1963 British Program

program For most of its early days, the baritone saxophone was the Cinderella of the saxophone family. Even its booming cousin, the bass, managed to invest itself with more glamour, mainly because of the abdominal rumblings of Adrian Rollini. There were logical reasons for this. It was not really practical to regard the baritone as a possible solo voice because of the difficulty in articulating coherent phrases. The tone would be so muddy that the listener would have trouble telling which way the soloist was trying to go. The argument against this is that if Adrian Rollini managed it on the bass, why couldn't somebody else manage it on the baritone. There is no answer to this argument, and critics are always happier if nobody asks it.

The baritone, on the other hand, has always been invaluable in a saxophone section, because it lends resonance to the texture. The only drawback here was that in the earlier days of jazz there was no such thing as a saxophone section, which meant that the baritone was still prevented from playing its rightful role. The new departures of Duke Ellington first made a baritone saxophone indispensable to a jazz ensemble, and for twenty years Harry Carney, who joined Ellington in 1927, was the only baritone saxophonist in the entire world with any kind of celebrity status in jazz.

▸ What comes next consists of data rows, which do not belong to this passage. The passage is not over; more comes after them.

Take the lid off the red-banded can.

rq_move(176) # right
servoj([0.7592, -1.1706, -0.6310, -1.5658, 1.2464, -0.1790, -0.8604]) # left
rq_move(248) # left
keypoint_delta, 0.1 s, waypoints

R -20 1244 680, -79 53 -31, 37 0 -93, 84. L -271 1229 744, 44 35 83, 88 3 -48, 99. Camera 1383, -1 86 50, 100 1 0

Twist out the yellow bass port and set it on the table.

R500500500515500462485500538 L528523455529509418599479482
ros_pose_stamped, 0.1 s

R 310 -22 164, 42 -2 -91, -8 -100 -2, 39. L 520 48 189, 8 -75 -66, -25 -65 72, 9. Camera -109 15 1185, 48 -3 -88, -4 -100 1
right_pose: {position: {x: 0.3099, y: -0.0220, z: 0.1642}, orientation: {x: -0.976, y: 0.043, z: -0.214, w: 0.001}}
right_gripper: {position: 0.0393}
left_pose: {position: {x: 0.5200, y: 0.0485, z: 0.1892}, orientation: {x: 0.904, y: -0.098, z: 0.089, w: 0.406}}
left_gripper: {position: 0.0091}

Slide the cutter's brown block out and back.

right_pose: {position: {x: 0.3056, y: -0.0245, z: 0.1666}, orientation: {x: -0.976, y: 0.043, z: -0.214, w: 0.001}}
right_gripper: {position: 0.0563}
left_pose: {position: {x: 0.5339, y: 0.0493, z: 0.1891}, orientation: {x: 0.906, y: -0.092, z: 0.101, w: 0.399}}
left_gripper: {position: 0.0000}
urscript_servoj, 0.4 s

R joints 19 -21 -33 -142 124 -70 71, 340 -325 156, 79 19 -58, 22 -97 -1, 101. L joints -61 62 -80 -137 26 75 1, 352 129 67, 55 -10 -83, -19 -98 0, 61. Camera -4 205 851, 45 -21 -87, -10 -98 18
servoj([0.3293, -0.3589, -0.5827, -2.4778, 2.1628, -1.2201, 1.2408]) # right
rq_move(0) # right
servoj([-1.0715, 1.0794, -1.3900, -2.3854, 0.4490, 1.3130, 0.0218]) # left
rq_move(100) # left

Carney blew the baritone as Hawkins blew the tenor and Hodges blew the alto, and the tones of the three men were closely related. It was a full, romantic sort of tone, the kind that commentators always used to refer to as 'hot'. As Hawkins was a 'hot' tenor player, so Carney was a 'hot' baritone player, so outstanding, in fact, that he was even granted the accolade of a solo on small group pick-up sessions in the 1930s with the Billie Holiday-Teddy Wilson team.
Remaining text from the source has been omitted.